Le Cinéma Fantastique au bout des doigts. Cinéma Fantastique vous propose une critique jeune des films les plus vieux au plus récents traitant du fantastique dans sa globalité. Horreur, gore, fantômes ...
Jack grandit entre un père autoritaire et une mère aimante, qui lui donne foi en la vie. La naissance de ses deux frères l'oblige bientôt à partager cet amour inconditionnel, alors qu'il affronte l'individualisme forcené d'un père obsédé par la réussite de ses enfants. Jusqu'au jour où un tragique événement vient troubler cet équilibre précaire...
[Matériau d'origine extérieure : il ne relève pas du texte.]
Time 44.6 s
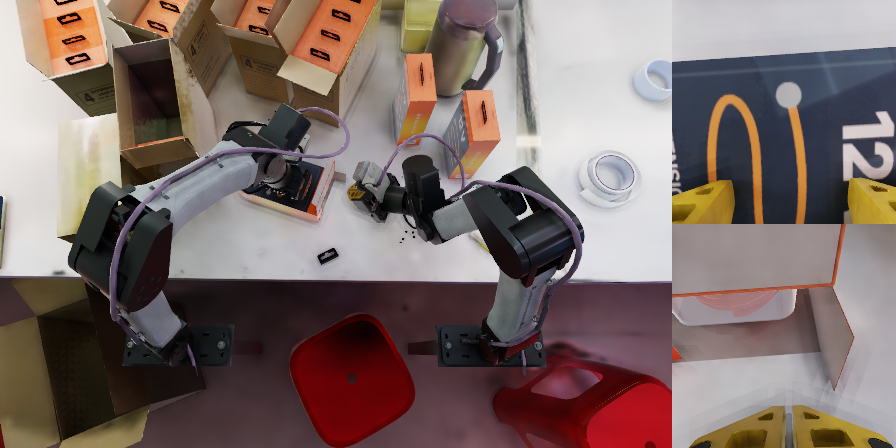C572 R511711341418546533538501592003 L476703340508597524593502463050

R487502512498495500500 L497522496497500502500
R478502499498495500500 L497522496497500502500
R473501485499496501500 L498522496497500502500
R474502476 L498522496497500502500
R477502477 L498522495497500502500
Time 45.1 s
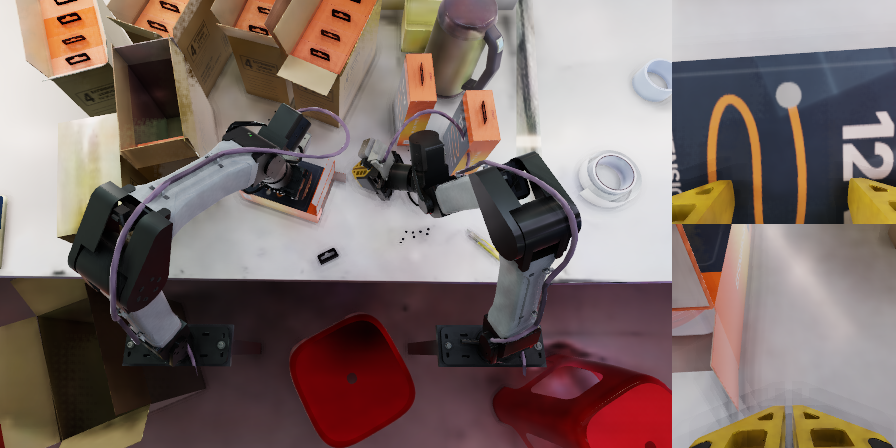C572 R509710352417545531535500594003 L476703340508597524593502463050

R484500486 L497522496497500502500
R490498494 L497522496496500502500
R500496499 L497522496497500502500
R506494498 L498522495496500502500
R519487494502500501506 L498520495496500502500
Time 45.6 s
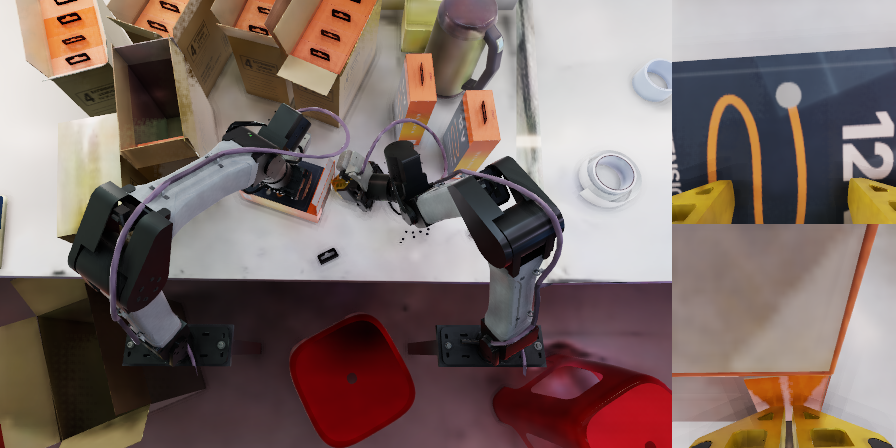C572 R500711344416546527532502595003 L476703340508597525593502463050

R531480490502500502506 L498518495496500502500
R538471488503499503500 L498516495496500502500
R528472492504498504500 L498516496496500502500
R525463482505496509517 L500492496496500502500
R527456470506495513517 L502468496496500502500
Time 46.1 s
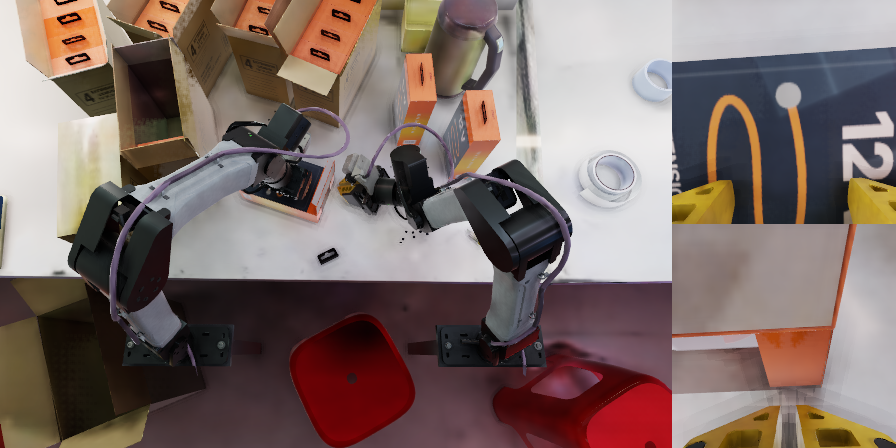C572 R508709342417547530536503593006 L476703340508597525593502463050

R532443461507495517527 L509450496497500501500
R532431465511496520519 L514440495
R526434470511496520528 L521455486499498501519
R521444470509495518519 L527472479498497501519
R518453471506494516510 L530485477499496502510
On le sait, The Tree of life est la Palme d’or du dernier Festival de Cannes, mais c’est avant tout le nouveau film de Terrence Malick, cinéaste aussi mystérieux qu’adulé, parfois comparé au grand Kubrick, qui nous a précédemment offert quatre œuvres magnifiques, presque à chaque fois des chefs d’œuvre répondant aux titres de Badlands, Les moissons du ciel, La ligne rouge et Le nouveau monde. C’est dire si The Tree of life, projet que l’homme porte en lui depuis plus de 30 ans, était attendu au tournant. Hélas, le tournant est plus que serré, car on déchante très vite devant cette tentative de grand film sur les origines de la vie sur Terre.
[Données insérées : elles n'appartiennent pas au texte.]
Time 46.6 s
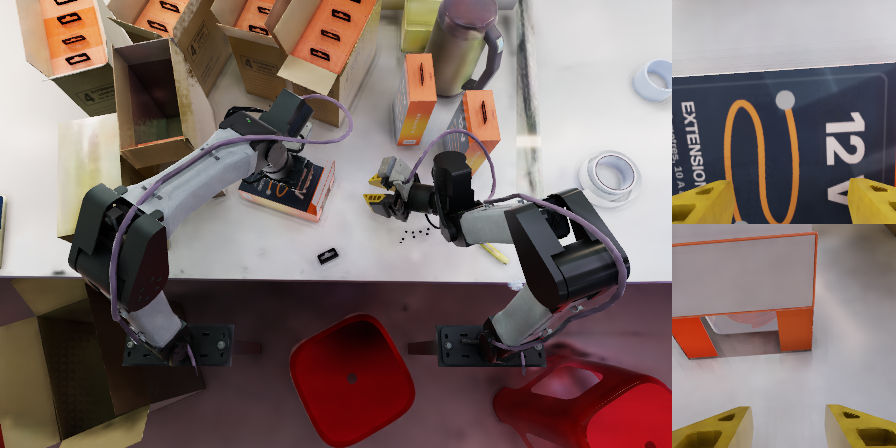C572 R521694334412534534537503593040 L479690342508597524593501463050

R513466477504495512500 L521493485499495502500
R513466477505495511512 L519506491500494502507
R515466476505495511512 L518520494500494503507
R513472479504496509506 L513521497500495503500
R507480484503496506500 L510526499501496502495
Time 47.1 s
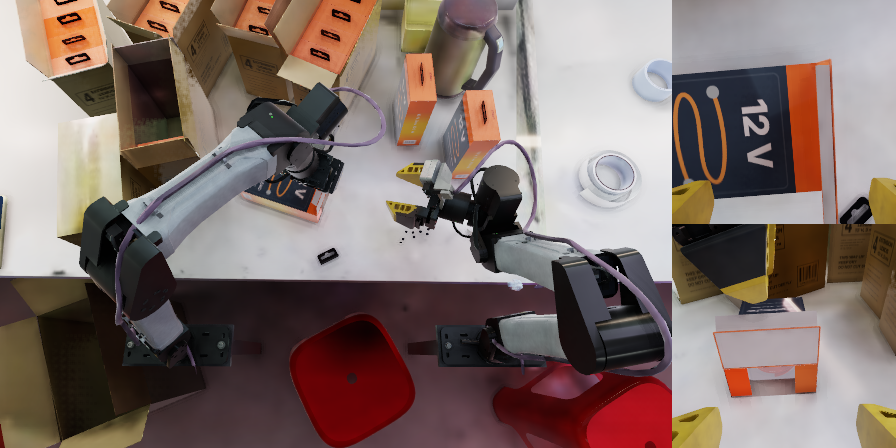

The Tree of life est indéniablement le type de film qui se vit plutôt qu’il ne se décrit. Il y est question d’un trauma au sein d’une famille (la perte d’un enfant) où le père exerce une autorité stricte sur ses enfants ainsi que de l’origine de la vie, le tout sous forme de longue prière adressée au Tout-puissant. Il y a ainsi deux parties entremêlées au sein du film : celle qui revient sur divers évènements vécus par cette famille, avec en son centre le personnage de Jack (joué par Sean Penn dans sa version adulte) et celle, nettement moins passionnante, où le cinéaste accumule des plans contemplatifs sur la Création (images stellaires, lave en fusion, organismes vivants, et même des dinosaures !). Pour peu, on se croirait dans un documentaire de Yann Arthus-Bertrand ! Mais non, on est bien chez Malick. Son goût pour les images contemplatives n’est pas neuf et ici, il semble qu’il ait ici voulu faire son grand film sur les origines de la vie, son 2001, l’Odyssée de l’espace. Mais Malick en fait de trop et se perd dans ces images ostentatoires. On comprend très vite où il veut en venir et pourtant, ça dure encore et encore, les scènes se répètent inlassablement, et le film s’étire jusqu’à n’en plus finir. 2h20 d’un trip mystico-poético-existentiel où la narration passe quasi-exclusivement par voix off, voilà de quoi est fait The tree of life. Alors oui, bien sûr, Malick est un metteur en scène audacieux, ses plans sont magnifiques, les comédiens parfaits et le cinéaste parvient même à décrire très justement certains évènements survenant dans notre vie et qui de manière certaine façonnent notre personnalité. Mais nom de Dieu,
qu’est-ce qu’on s’emmerde !!
The Tree of life est typiquement le genre de film qui divise. Il n’est d’ailleurs pas étonnant de le voir remporter le prix suprême cette année à Cannes, festival qui aime récompenser les œuvres décriées (Pulp fiction ou plus récemment Antichrist). Hormis sa beauté plastique, sa mise en scène envolée et ses interprètes formidables, Malick semble cette fois s’être perdu dans ses images contemplatives. Certains crieront une fois de plus au génie, mais beaucoup resteront circonspect face à cet Arbre de vie aussi gigantesque que difficilement accessible.